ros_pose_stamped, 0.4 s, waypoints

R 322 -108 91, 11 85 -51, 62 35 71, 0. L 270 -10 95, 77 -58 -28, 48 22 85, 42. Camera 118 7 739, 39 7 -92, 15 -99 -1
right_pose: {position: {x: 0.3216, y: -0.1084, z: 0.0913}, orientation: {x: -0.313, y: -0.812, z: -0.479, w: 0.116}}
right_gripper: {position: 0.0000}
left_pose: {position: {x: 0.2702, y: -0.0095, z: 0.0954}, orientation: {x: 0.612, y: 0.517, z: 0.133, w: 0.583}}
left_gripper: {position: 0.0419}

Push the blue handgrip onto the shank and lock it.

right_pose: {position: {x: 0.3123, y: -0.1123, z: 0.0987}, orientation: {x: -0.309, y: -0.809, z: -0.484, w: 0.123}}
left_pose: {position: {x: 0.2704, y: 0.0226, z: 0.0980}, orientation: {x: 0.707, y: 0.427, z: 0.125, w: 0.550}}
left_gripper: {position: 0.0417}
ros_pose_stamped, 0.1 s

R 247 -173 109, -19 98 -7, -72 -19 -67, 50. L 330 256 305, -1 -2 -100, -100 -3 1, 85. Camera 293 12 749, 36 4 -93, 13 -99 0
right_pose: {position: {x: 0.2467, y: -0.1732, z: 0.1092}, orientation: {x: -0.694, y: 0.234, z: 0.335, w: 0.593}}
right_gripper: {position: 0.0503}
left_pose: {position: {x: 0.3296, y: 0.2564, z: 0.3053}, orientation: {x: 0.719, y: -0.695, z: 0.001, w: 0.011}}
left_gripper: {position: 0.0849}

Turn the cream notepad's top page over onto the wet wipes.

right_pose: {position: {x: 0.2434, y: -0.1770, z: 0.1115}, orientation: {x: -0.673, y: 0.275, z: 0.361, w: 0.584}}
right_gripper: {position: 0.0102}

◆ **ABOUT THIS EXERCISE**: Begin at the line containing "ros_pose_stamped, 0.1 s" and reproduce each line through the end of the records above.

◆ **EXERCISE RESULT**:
ros_pose_stamped, 0.1 s

R 247 -173 109, -19 98 -7, -72 -19 -67, 50. L 330 256 305, -1 -2 -100, -100 -3 1, 85. Camera 293 12 749, 36 4 -93, 13 -99 0
right_pose: {position: {x: 0.2467, y: -0.1732, z: 0.1092}, orientation: {x: -0.694, y: 0.234, z: 0.335, w: 0.593}}
right_gripper: {position: 0.0503}
left_pose: {position: {x: 0.3296, y: 0.2564, z: 0.3053}, orientation: {x: 0.719, y: -0.695, z: 0.001, w: 0.011}}
left_gripper: {position: 0.0849}

Turn the cream notepad's top page over onto the wet wipes.

right_pose: {position: {x: 0.2434, y: -0.1770, z: 0.1115}, orientation: {x: -0.673, y: 0.275, z: 0.361, w: 0.584}}
right_gripper: {position: 0.0102}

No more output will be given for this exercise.